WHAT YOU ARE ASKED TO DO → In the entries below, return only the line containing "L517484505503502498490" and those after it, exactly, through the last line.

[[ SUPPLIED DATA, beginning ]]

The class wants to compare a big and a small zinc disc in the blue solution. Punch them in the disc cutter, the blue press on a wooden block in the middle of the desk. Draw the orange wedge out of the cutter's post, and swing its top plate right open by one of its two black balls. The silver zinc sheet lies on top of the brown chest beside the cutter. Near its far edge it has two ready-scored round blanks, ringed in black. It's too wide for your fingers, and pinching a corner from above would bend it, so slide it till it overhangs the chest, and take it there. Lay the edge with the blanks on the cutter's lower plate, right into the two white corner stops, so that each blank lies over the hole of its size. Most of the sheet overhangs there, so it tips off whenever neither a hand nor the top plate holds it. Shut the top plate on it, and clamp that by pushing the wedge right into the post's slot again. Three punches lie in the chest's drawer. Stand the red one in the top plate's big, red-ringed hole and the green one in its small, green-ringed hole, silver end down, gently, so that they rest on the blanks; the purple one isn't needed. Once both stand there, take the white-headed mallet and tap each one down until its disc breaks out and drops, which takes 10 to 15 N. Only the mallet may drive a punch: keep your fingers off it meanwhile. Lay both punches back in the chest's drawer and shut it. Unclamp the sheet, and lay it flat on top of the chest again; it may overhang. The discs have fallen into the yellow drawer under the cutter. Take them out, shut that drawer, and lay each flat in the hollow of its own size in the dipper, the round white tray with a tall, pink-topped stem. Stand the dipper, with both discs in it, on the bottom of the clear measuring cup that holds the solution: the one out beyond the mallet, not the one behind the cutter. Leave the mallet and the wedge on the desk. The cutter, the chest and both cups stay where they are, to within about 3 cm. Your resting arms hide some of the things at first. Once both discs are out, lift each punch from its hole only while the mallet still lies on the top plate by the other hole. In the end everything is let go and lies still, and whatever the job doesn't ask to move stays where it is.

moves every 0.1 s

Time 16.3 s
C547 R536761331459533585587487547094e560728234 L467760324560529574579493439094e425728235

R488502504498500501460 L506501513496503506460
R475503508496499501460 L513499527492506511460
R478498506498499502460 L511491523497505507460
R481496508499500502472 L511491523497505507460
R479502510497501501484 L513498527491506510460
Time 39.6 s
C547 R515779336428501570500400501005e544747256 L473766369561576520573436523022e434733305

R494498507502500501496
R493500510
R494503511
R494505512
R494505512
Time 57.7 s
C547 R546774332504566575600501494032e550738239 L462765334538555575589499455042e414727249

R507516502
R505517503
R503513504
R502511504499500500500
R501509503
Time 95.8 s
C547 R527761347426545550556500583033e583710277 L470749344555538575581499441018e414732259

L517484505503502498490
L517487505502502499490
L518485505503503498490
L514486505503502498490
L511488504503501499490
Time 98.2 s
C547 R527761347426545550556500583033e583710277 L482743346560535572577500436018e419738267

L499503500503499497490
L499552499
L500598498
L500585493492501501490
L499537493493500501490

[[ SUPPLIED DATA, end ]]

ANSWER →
L517484505503502498490
L517487505502502499490
L518485505503503498490
L514486505503502498490
L511488504503501499490
Time 98.2 s
C547 R527761347426545550556500583033e583710277 L482743346560535572577500436018e419738267

L499503500503499497490
L499552499
L500598498
L500585493492501501490
L499537493493500501490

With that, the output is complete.